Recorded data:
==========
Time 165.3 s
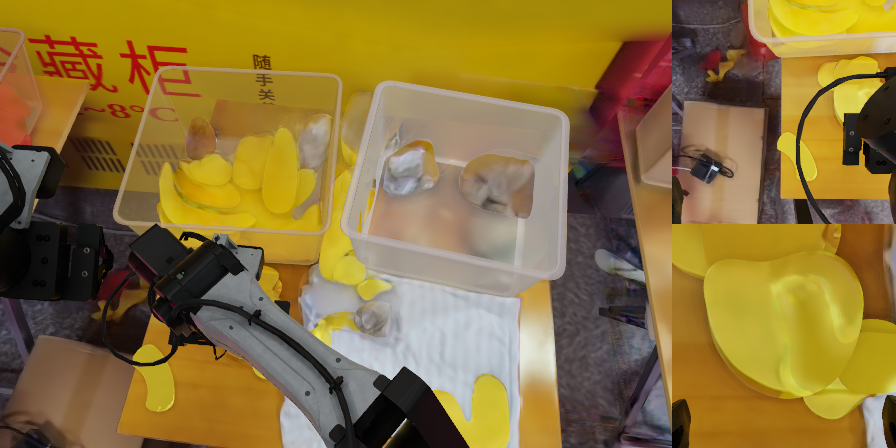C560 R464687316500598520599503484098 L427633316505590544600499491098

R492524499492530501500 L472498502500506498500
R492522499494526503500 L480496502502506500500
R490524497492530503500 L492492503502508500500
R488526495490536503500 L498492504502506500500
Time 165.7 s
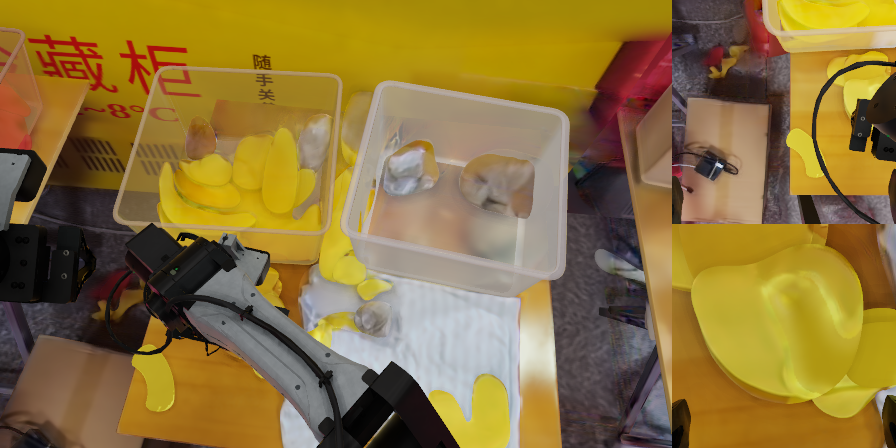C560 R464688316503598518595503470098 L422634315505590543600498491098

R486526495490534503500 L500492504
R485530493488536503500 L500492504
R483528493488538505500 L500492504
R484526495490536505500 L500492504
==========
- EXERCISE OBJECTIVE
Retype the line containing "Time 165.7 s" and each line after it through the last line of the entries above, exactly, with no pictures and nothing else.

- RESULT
Time 165.7 s
C560 R464688316503598518595503470098 L422634315505590543600498491098

R486526495490534503500 L500492504
R485530493488536503500 L500492504
R483528493488538505500 L500492504
R484526495490536505500 L500492504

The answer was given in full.